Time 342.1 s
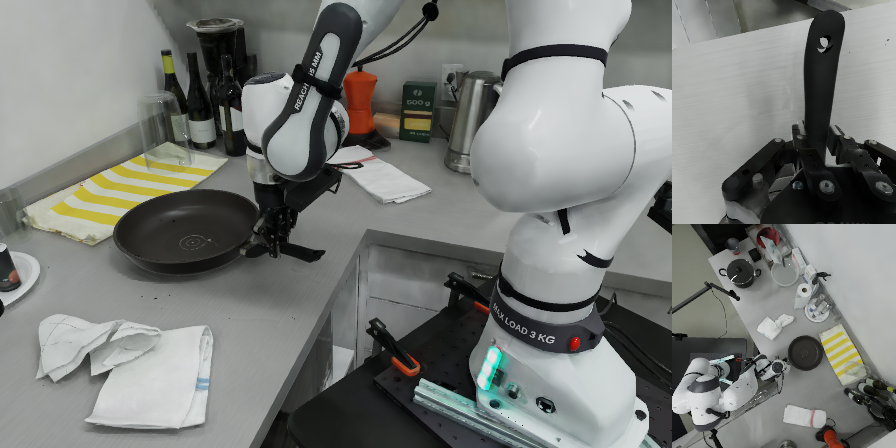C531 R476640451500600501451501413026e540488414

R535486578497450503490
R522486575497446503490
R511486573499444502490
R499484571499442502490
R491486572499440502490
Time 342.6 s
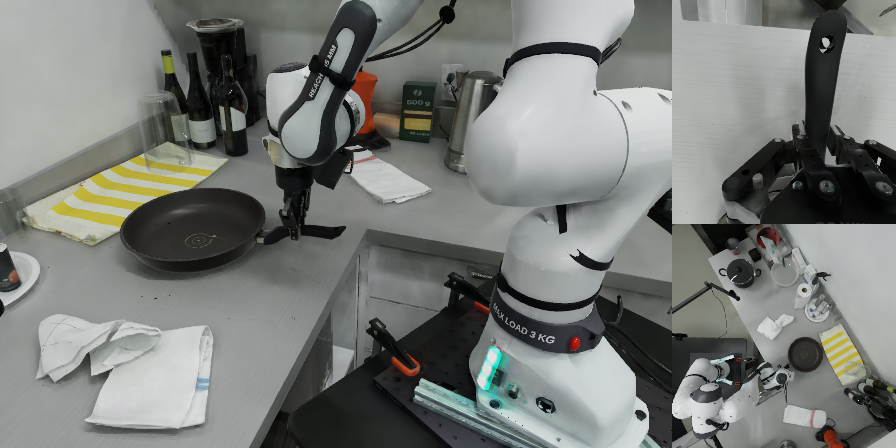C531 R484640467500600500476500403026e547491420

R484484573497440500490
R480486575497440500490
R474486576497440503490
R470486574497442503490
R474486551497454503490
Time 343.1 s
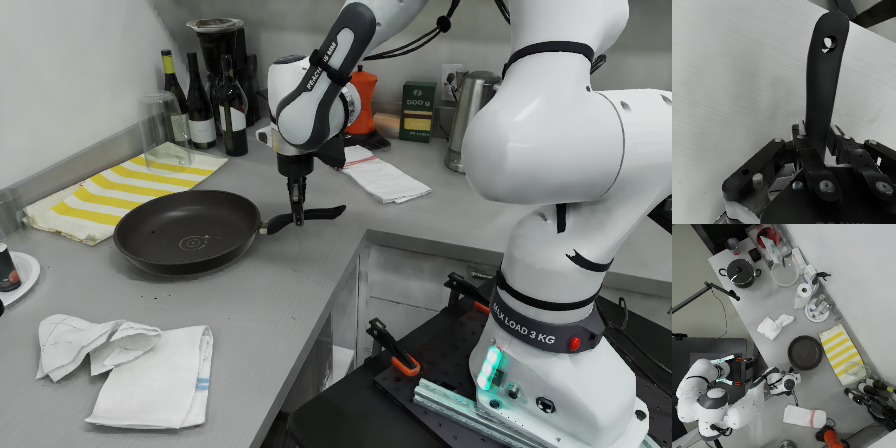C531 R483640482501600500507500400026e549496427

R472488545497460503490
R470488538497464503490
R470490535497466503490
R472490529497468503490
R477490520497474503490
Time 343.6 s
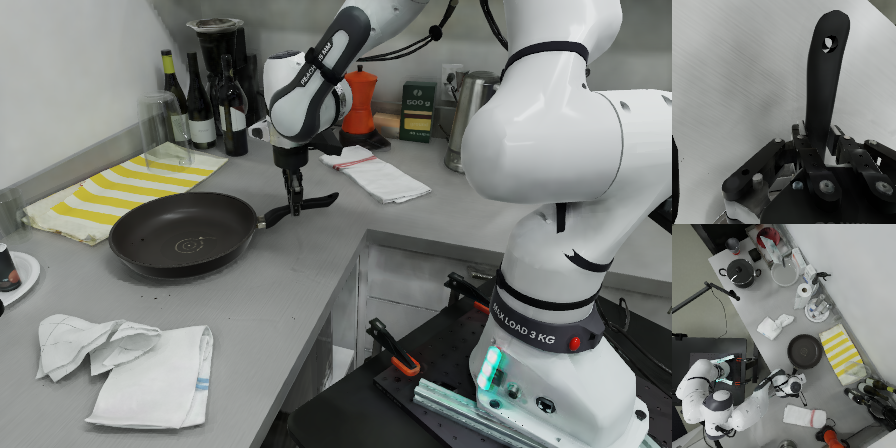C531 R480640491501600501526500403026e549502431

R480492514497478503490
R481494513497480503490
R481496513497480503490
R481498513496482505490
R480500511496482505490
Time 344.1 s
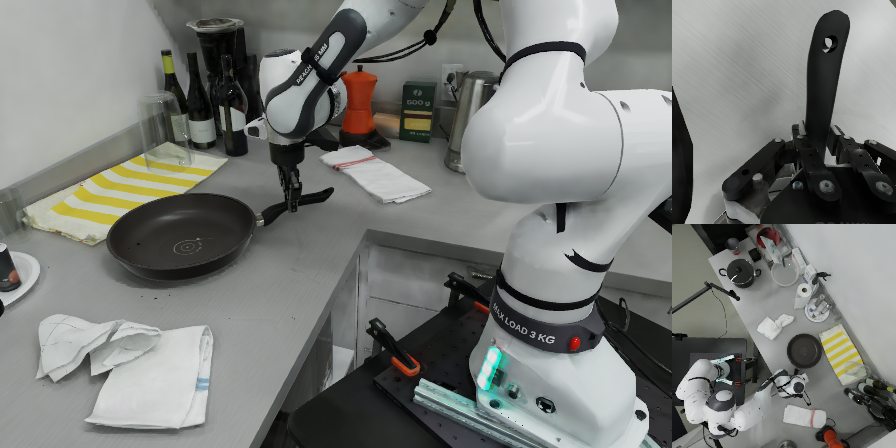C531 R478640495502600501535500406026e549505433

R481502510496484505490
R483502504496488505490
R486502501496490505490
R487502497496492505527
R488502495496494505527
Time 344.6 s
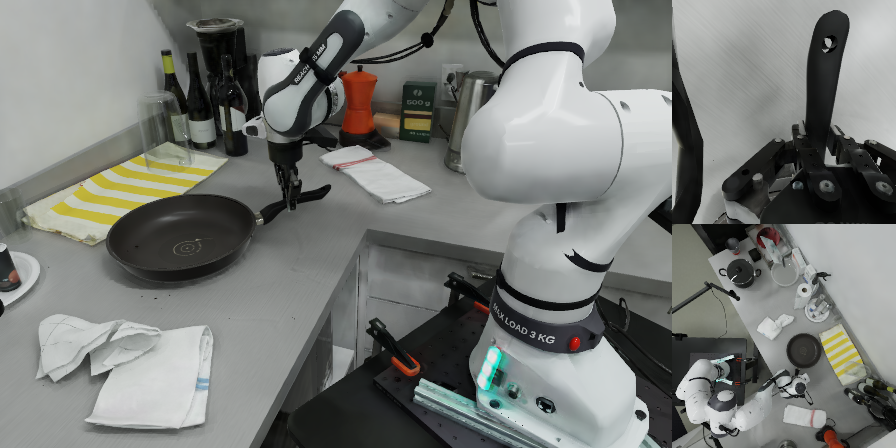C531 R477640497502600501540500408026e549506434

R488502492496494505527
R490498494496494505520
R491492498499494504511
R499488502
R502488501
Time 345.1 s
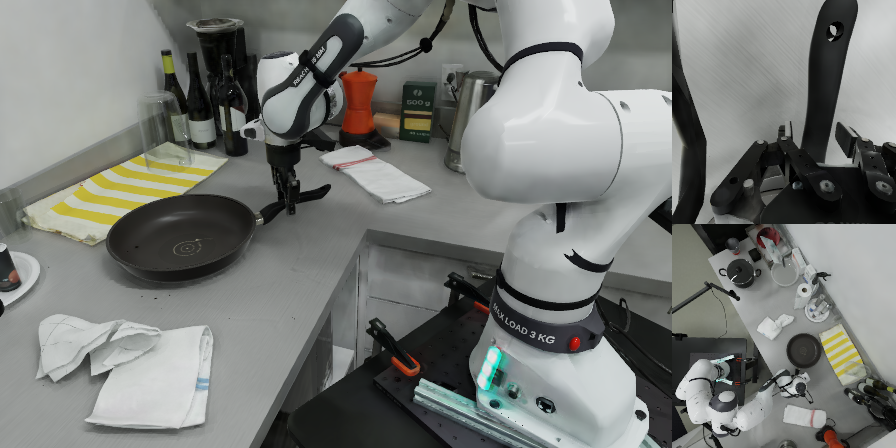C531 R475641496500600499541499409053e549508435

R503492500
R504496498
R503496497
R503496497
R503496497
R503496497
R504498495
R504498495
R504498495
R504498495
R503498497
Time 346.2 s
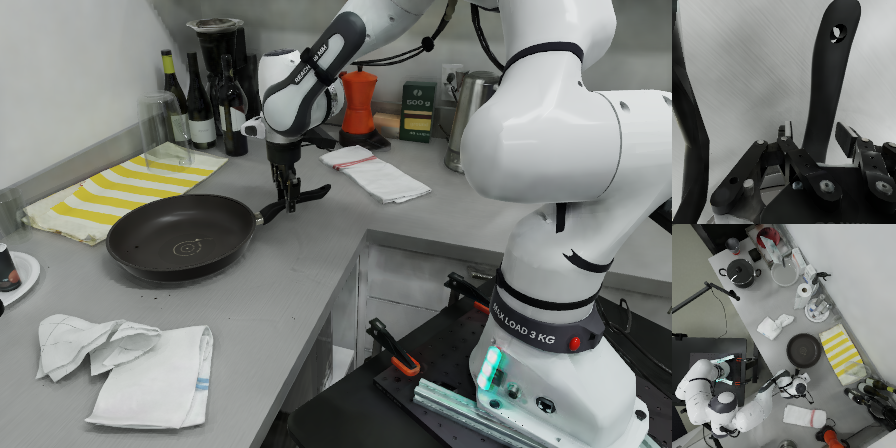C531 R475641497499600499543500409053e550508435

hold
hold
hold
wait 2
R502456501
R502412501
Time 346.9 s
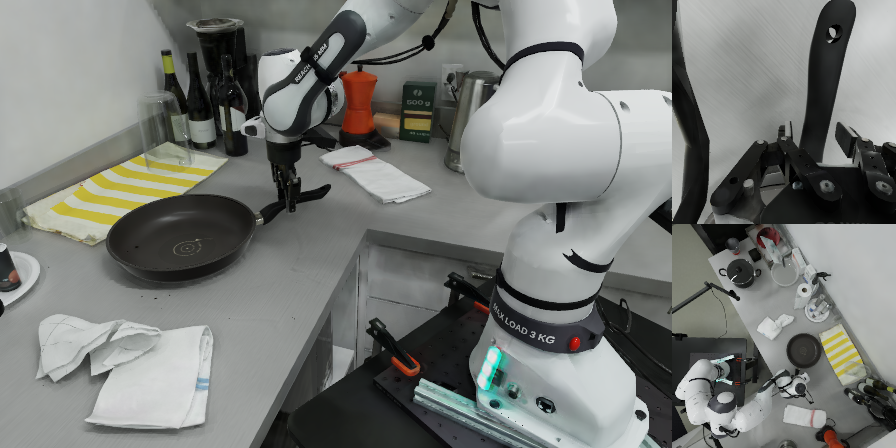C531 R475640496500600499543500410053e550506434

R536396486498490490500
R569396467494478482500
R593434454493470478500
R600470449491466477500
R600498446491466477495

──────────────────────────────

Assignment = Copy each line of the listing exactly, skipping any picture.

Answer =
Time 342.1 s
C531 R476640451500600501451501413026e540488414

R535486578497450503490
R522486575497446503490
R511486573499444502490
R499484571499442502490
R491486572499440502490
Time 342.6 s
C531 R484640467500600500476500403026e547491420

R484484573497440500490
R480486575497440500490
R474486576497440503490
R470486574497442503490
R474486551497454503490
Time 343.1 s
C531 R483640482501600500507500400026e549496427

R472488545497460503490
R470488538497464503490
R470490535497466503490
R472490529497468503490
R477490520497474503490
Time 343.6 s
C531 R480640491501600501526500403026e549502431

R480492514497478503490
R481494513497480503490
R481496513497480503490
R481498513496482505490
R480500511496482505490
Time 344.1 s
C531 R478640495502600501535500406026e549505433

R481502510496484505490
R483502504496488505490
R486502501496490505490
R487502497496492505527
R488502495496494505527
Time 344.6 s
C531 R477640497502600501540500408026e549506434

R488502492496494505527
R490498494496494505520
R491492498499494504511
R499488502
R502488501
Time 345.1 s
C531 R475641496500600499541499409053e549508435

R503492500
R504496498
R503496497
R503496497
R503496497
R503496497
R504498495
R504498495
R504498495
R504498495
R503498497
Time 346.2 s
C531 R475641497499600499543500409053e550508435

hold
hold
hold
wait 2
R502456501
R502412501
Time 346.9 s
C531 R475640496500600499543500410053e550506434

R536396486498490490500
R569396467494478482500
R593434454493470478500
R600470449491466477500
R600498446491466477495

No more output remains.